Tratto da: "Augusto Daolio, musicista, poeta, pittore"
"IL SUONO DELLE IDEE"
(di Davide Carletti)
"...Beppe è di Novi, un paese vicino a Modena. Fin da bambino nutriva una
grande passione per la musica ma le possibilità economiche erano scarse. A
nove anni i genitori gli comperarono una fisarmonica; appena undicenne si
esibiva da solo con il suo strumento ai festini organizzati dai giovani
della Bassa modenese. Poi iniziò ad esibirsi con un suo amico, Leonardo
Manfredini, che aveva imparato a suonare la batteria. Avrebbero voluto
iscriversi al conservatorio ma proprio non era possibile; così terminate le
scuole dell'obbligo, cominciò a lavorare dapprima presso una fabbrica di
porta ombrelli, poi in un calzaturificio, infine come addetto alla custodia
delle acque minerali.
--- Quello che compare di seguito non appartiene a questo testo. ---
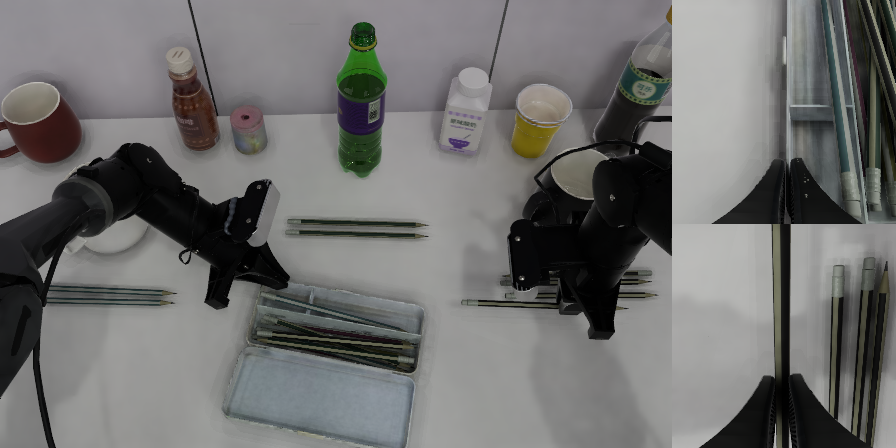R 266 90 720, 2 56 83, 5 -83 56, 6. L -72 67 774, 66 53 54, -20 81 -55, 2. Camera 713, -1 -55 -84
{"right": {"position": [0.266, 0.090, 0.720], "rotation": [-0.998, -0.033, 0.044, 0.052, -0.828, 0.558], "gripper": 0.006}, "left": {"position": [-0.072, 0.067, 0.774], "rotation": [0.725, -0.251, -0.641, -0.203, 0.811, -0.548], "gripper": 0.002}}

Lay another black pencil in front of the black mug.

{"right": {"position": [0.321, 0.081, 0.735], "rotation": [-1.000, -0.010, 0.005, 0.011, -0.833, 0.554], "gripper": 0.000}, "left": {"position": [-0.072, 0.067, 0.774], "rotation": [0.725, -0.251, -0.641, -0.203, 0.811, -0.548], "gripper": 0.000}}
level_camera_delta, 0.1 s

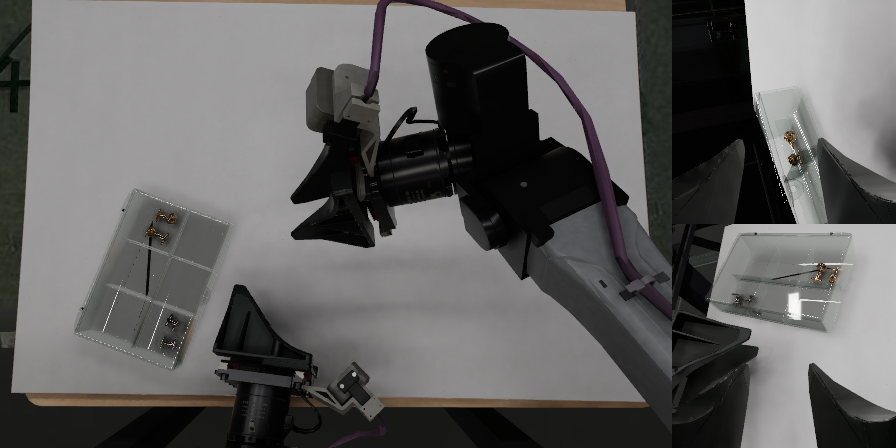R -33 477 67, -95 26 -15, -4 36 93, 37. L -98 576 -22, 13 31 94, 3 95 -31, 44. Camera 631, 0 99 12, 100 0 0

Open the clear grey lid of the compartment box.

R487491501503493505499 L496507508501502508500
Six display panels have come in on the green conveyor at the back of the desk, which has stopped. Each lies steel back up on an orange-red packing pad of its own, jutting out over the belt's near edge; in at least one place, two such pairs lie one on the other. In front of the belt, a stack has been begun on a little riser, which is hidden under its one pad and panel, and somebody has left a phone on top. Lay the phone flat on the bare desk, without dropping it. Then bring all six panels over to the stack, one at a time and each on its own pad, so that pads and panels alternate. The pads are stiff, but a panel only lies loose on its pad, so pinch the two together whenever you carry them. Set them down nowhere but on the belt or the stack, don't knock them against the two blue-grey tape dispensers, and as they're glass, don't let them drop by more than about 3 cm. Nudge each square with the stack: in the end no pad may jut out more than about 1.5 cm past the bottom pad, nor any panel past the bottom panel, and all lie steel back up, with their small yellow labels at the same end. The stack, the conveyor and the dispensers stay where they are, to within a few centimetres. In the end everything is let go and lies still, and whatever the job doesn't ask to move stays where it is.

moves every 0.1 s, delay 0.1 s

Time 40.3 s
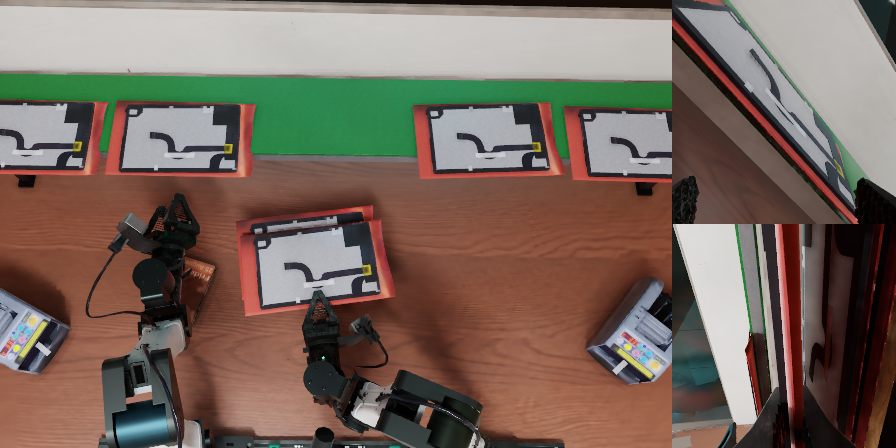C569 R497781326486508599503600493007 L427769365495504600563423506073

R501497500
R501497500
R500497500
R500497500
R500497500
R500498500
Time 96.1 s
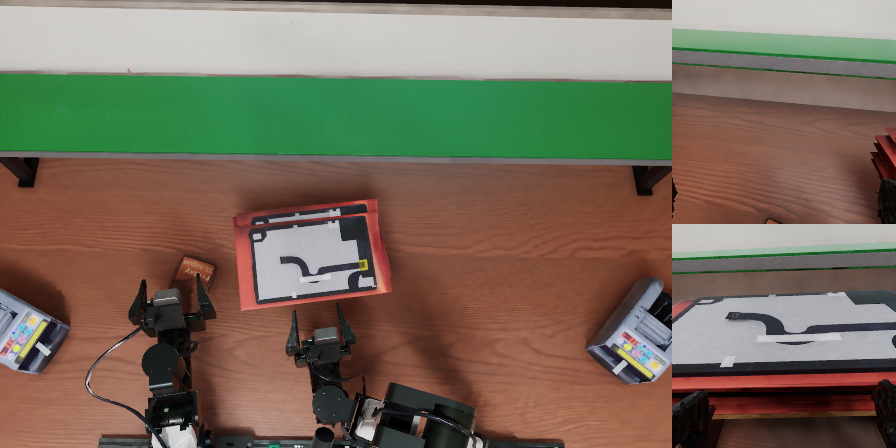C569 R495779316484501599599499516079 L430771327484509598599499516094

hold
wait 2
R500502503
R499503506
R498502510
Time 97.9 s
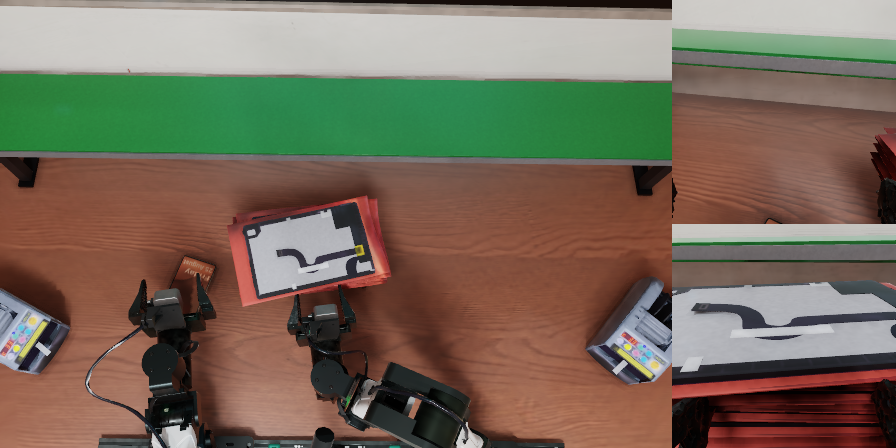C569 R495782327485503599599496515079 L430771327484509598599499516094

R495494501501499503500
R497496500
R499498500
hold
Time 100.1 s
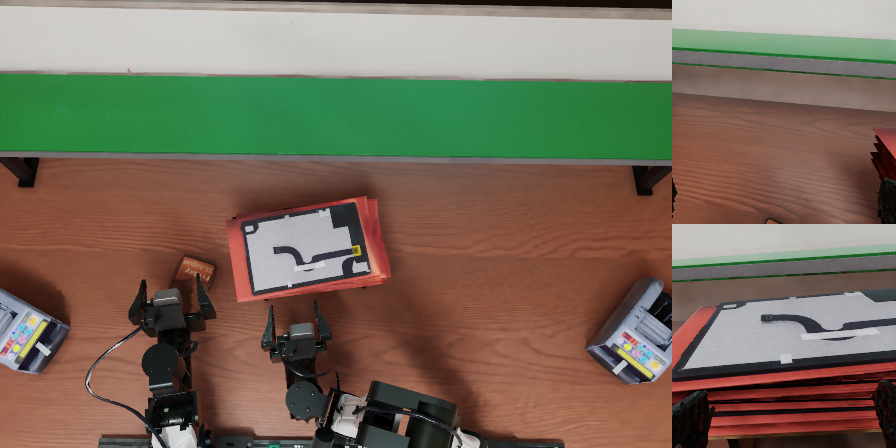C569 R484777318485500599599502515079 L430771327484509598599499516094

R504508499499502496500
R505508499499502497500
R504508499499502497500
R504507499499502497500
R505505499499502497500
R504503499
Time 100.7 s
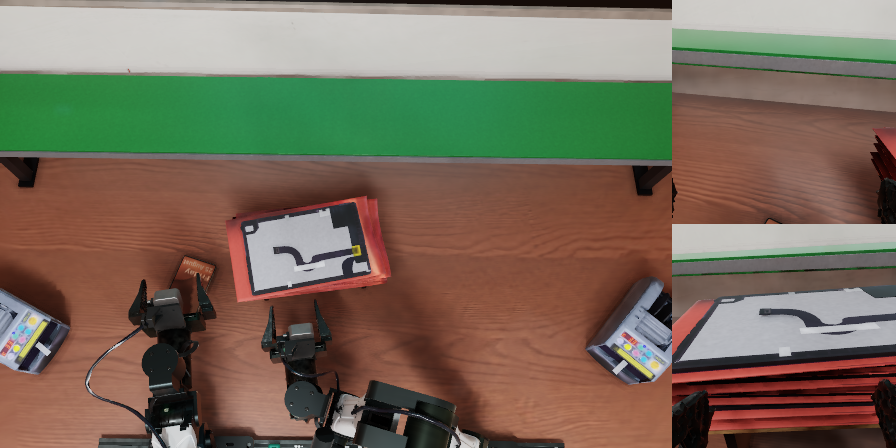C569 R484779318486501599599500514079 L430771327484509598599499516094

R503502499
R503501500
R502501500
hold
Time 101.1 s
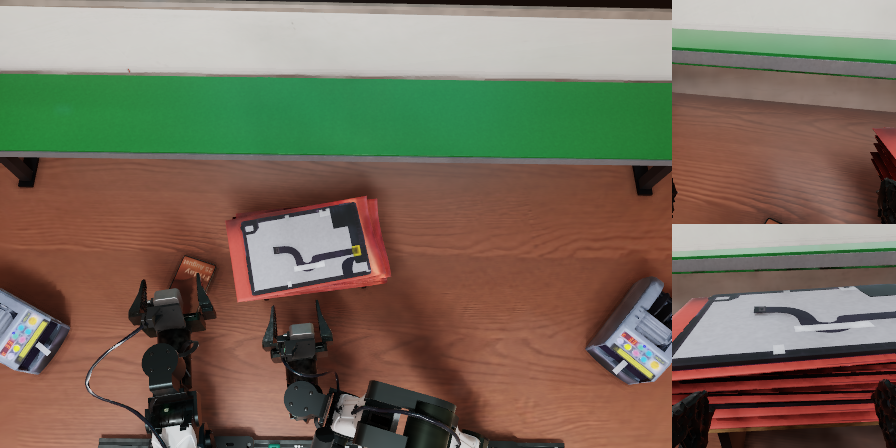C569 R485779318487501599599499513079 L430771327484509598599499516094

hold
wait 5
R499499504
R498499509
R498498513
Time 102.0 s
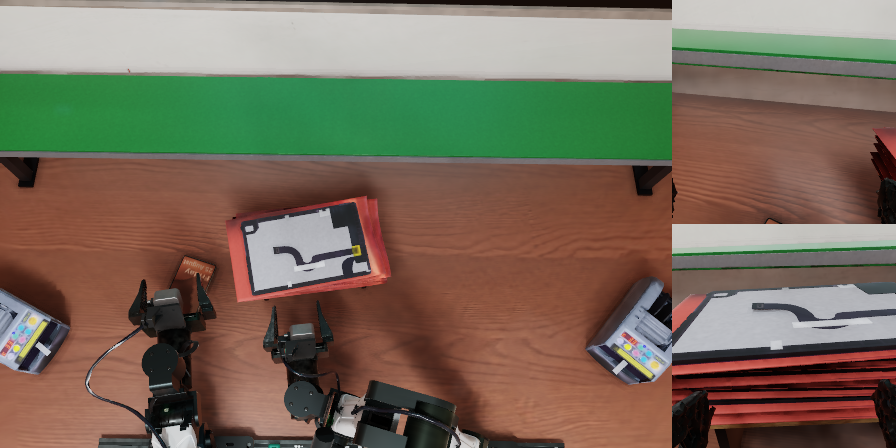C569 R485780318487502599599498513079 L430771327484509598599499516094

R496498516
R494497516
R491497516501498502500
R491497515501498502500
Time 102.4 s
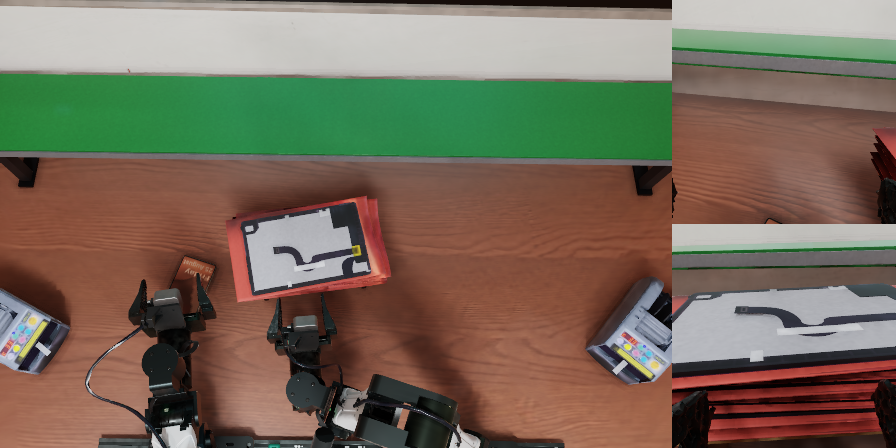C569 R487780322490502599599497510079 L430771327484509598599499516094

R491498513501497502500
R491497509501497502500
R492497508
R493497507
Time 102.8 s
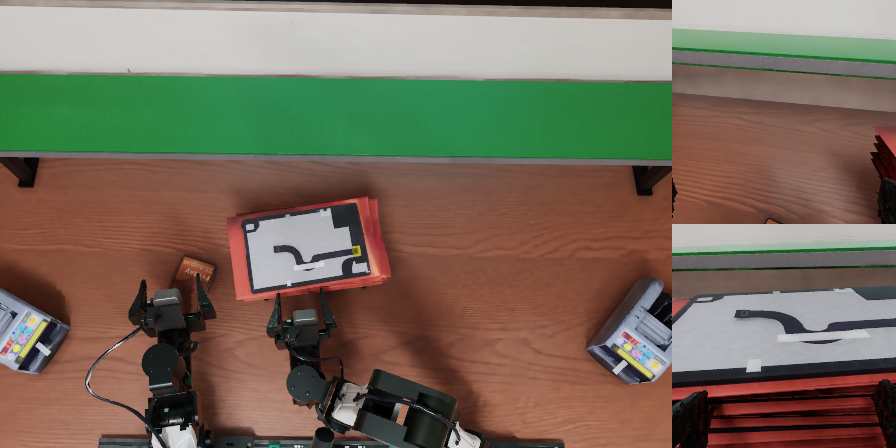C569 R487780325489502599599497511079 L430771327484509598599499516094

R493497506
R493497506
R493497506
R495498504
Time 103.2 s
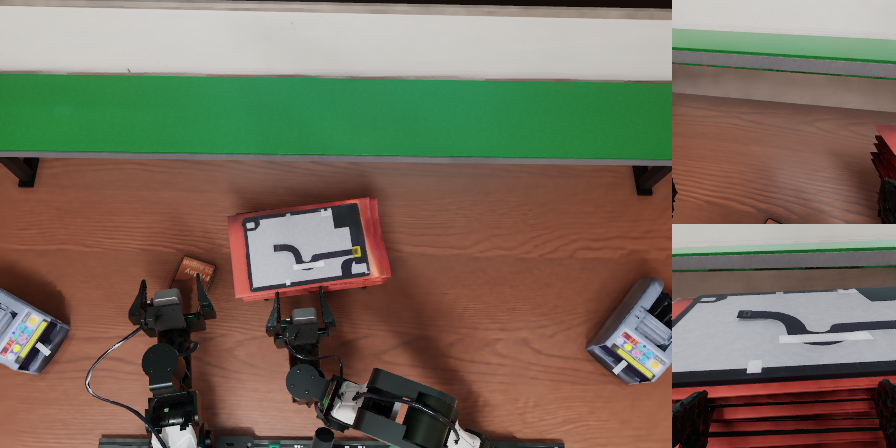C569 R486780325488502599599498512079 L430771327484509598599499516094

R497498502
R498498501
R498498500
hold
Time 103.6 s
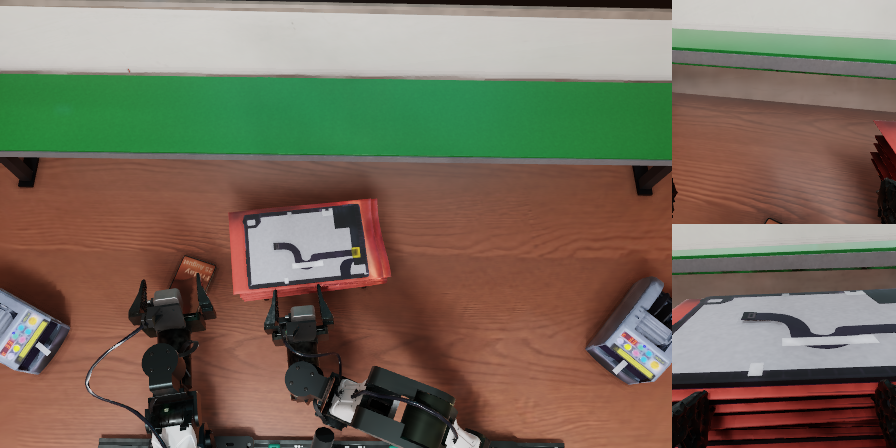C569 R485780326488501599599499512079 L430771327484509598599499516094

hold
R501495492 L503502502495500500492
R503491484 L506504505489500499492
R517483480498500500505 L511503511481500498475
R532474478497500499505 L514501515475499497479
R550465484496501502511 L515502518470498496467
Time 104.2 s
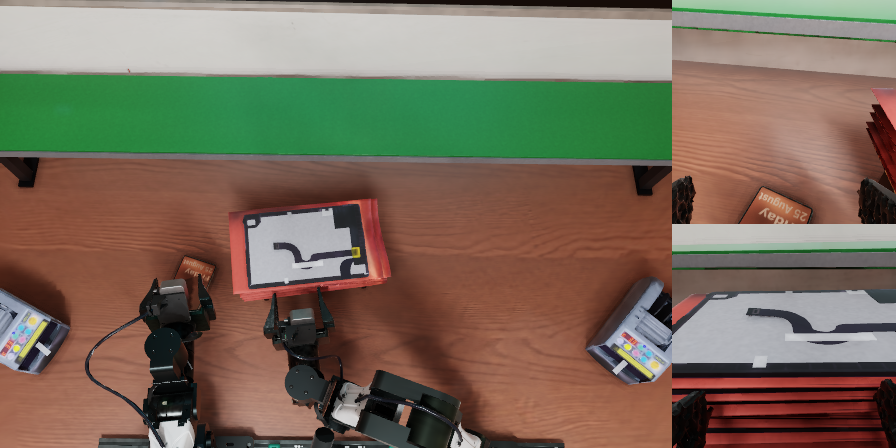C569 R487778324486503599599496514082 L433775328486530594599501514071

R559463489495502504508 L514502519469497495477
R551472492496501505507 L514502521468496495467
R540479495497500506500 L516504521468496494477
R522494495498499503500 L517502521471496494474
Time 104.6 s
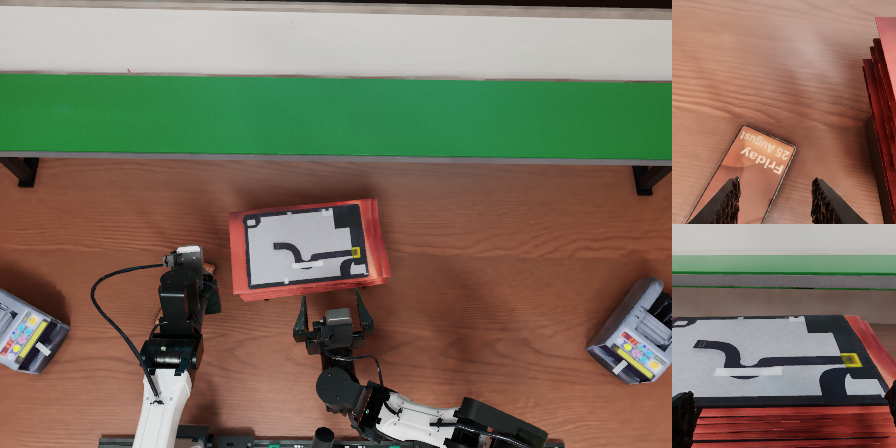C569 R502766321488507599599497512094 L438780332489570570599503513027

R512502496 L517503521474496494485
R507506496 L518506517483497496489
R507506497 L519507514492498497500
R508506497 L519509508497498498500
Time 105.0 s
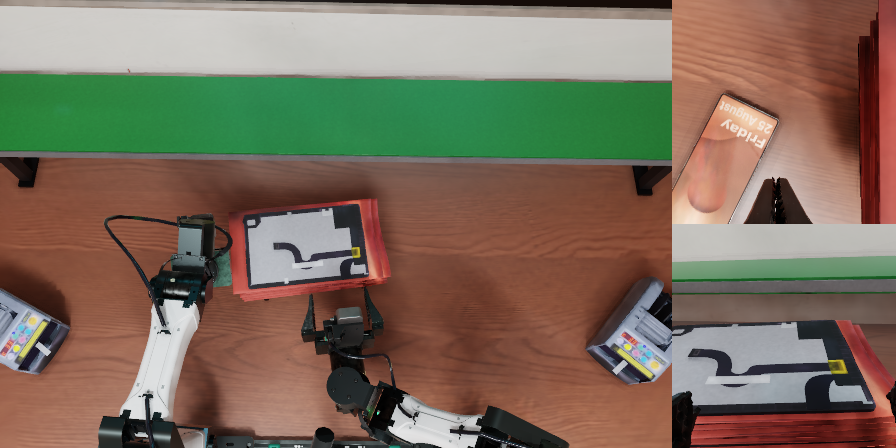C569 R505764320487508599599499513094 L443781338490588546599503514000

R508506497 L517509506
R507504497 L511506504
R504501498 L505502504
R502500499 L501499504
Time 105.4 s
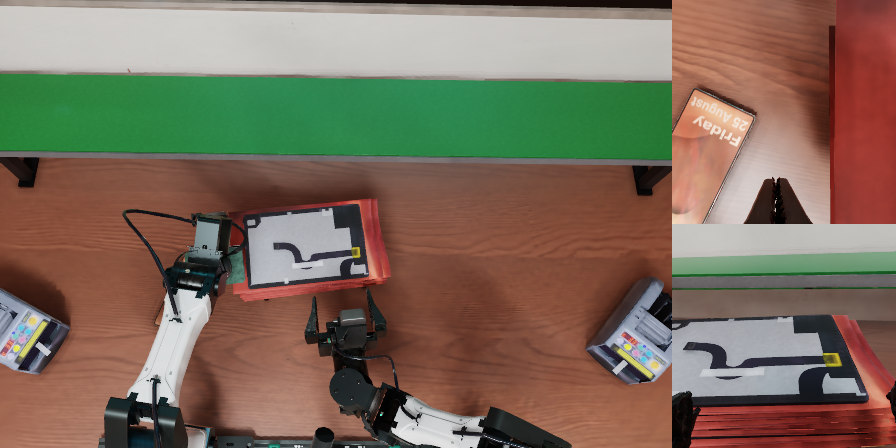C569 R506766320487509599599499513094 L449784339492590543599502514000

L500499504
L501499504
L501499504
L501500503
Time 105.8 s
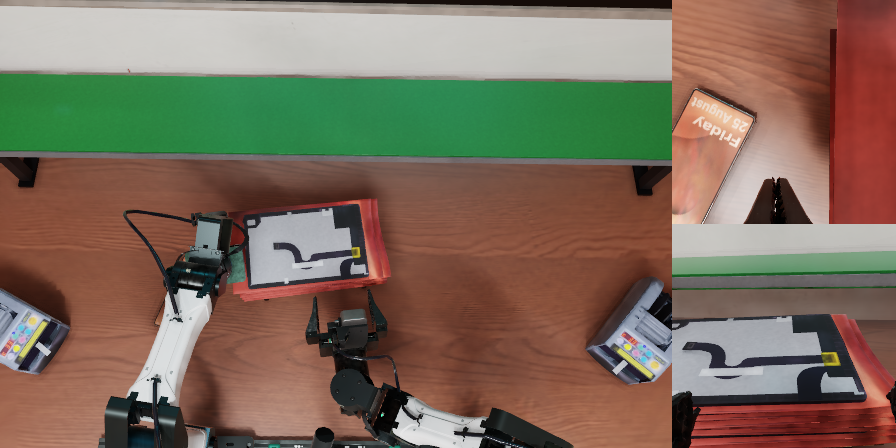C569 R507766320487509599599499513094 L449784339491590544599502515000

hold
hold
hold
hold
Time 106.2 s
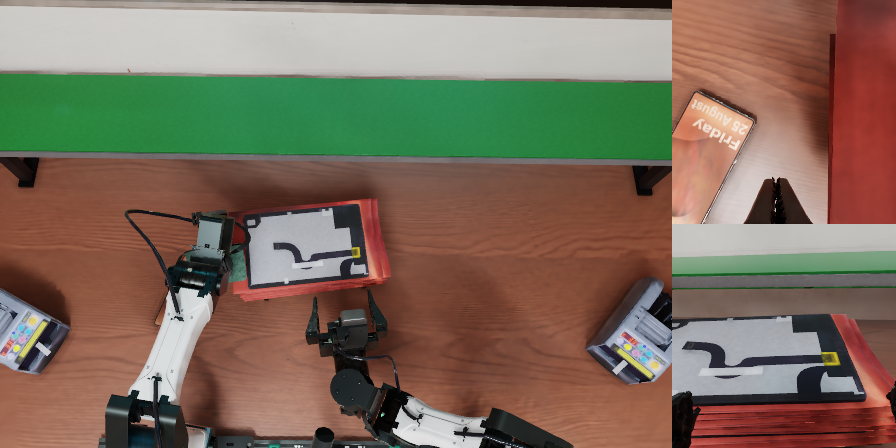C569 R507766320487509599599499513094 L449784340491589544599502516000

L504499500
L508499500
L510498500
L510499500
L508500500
Alla sera però, continuava a suonare. Nel 1961 fondò
il primo complessino con altri ragazzi del paese. I Monelli, questo era il
nome del gruppo, ma nel 1962 si accorsero che il nome stava un pò stretto e
decisero di chiamarsi I NOMADI, espressione di un desiderio incontenibile di
viaggiare, trovare posti e gente, di farsi conoscere. Proprio quell'anno,
1962, Beppe conobbe Franco Midili, chitarrista di Novellara, s'incontrarono
in una balera, d'estate, a Moglia, in provincia di Mantova. Franco suonava
in un altro gruppo, Beppe gli propose di entrare nei Nomadi, che non avevano
un assetto ancora definito. I genitori spesso facevano pressioni perchè i
giovani desistessero e si dedicassero ad attività più sicure. Nel 1963
Franco disse a Beppe che conosceva un ragazzo di Novellara di 16 anni,
canterino. A Trecenta, durante una serata, Franco chiamò il ragazzo sul
palco, cantò quattro pezzi e piacque moltissimo.
Quel ragazzo era AUGUSTO DAOLIO ........... era il 1963."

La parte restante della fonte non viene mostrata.